Luxury hotel groups now require their premium locations to have a “sophisticated zero-proof option for the guests that choose not to imbibe.” Non-alcoholic “soft pairings” are appearing in fine dining establishments, where pairing profiles are expected to be just as complex and intentional as the wines for which they substitute. 

According to an article in Time “there’s been a wave of sober bars opening across the US,” and this is good news for artisanal and craft beverage makers who leverage unique botanicals and hops for cultivating specialty drinks. The demand can even support whole establishments: Atlanta’s first alcohol-free bottle shop, The Zero Co, opened in 2022.

“The addition of zero-proof cocktails can attract local guests who are seeking out a non-alcoholic option—similar to the draw of local restaurants that include gluten-free or vegan options,” writes Tad Wilkes for Restaurant Hospitality. 

Even Nitecapp Magazine lauded the rise of non-alcoholic specialty mixology at high-end hotels, calling it a “refreshing trend…redefining the essence of indulgence.” Marketing consultancies and startup sales teams emerged to help restaurants build out zero-proof menus and experiences. 

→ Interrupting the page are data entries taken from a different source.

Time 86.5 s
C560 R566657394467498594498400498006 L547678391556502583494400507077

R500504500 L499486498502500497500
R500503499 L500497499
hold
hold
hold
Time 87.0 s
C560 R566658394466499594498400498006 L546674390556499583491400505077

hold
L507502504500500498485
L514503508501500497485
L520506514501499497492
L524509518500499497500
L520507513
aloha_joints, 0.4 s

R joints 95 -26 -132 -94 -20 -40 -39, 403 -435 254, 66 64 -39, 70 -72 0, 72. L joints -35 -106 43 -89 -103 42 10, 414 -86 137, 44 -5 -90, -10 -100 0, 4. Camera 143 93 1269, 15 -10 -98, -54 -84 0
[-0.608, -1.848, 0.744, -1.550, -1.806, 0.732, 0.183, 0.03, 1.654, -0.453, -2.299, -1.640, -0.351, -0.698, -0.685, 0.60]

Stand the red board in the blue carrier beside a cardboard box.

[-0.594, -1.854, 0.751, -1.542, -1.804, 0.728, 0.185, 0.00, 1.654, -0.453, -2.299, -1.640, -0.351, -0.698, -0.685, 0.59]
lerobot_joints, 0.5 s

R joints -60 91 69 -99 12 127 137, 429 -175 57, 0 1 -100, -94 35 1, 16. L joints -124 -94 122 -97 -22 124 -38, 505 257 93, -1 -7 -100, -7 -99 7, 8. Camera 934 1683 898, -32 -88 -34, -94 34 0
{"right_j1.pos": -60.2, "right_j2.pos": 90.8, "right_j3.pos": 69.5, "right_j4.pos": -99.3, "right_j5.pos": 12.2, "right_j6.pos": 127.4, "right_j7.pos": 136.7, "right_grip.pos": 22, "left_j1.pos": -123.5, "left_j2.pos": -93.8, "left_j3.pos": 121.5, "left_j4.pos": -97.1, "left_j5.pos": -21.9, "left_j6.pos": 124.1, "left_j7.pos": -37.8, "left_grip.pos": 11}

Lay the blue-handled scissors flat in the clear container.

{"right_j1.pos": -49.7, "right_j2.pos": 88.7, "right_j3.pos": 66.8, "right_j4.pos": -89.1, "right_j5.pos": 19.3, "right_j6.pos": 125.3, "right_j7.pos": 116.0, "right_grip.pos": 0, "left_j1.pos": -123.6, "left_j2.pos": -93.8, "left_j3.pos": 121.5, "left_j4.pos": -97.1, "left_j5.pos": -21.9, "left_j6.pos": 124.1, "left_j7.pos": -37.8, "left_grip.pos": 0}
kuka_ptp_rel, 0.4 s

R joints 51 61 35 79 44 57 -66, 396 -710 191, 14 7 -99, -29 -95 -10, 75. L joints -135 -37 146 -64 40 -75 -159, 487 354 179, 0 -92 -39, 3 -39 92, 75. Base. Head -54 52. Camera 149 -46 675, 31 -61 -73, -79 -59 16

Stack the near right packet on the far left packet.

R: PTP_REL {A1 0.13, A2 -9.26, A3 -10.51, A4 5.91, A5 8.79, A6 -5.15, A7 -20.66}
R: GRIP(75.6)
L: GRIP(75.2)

Sober travel and tour companies promise “clear-headed, connection-rich, booze-free adventures.” Just as there is a market for the all-you-can-drink booze cruise, there’s ready money seeking out sober cruising, and companies happy to fill the gap. Recommendation companies like The Sober Curator provide insights for those who prioritize avoiding intoxicants while traveling.

And because dating is often a bar-based and boozy affair — “I’d like to get to know you better” is often shorthanded with “Can I buy you a drink?” — apps have emerged for those who’d rather do their coupling-up fully conscious: Loosid, Club Pillar, and Sober Love are growing fast. 

Why Would Big Bev Support Sobriety? 

The profit motive doesn’t make liquor companies “care” about your sobriety, in the sense that they care about your happiness or good fortune, the way Adam Smith used “sympathy.” Instead, the pursuit of personal gain (profit motive) encourages market participants to care about whatever you care about. The producers of non-alcoholic beverages, the purveyors of sobriety podcasts, the luxury hotels mixing up mocktails so complicated you’ll still be willing to pay $15 for juice and herbs — they don’t have to “care” about your health or be emotionally invested in your lifestyle choices. Self-interest via economic activity mimics the effects of sympathy for strangers: people will go to extraordinary lengths to provide what you need — if you’re willing to pay for it.

If you or someone you know has tried to avoid thinking about alcohol, you’ll have noticed that American culture is absolutely saturated in the stuff. Alcohol is prominent in 87 percent of top US movies and infused into your social feed. Overt ads on billboards and neon signs in restaurant windows, brand endorsements on sports stadiums: there’s plenty of money to be made in gussying up the world’s most popular Class I carcinogen. 

And sure, earning money is a significant motivator for the makers of SoberMummy teas, the social network Club Soda, and even “Smells Like Sobriety” candles, but it’s hard to see capitalism as the bad guy in building these networks of voluntary support and exchange. As economists are fond of telling students, McDonald’s doesn’t care whether it becomes the premier salad and smoothie outlet in the country, if that’s what you were willing to pay for. 

When we demand better, markets deliver better. Raise a glass — perhaps a placeborita or Cos-no-politan — to the future.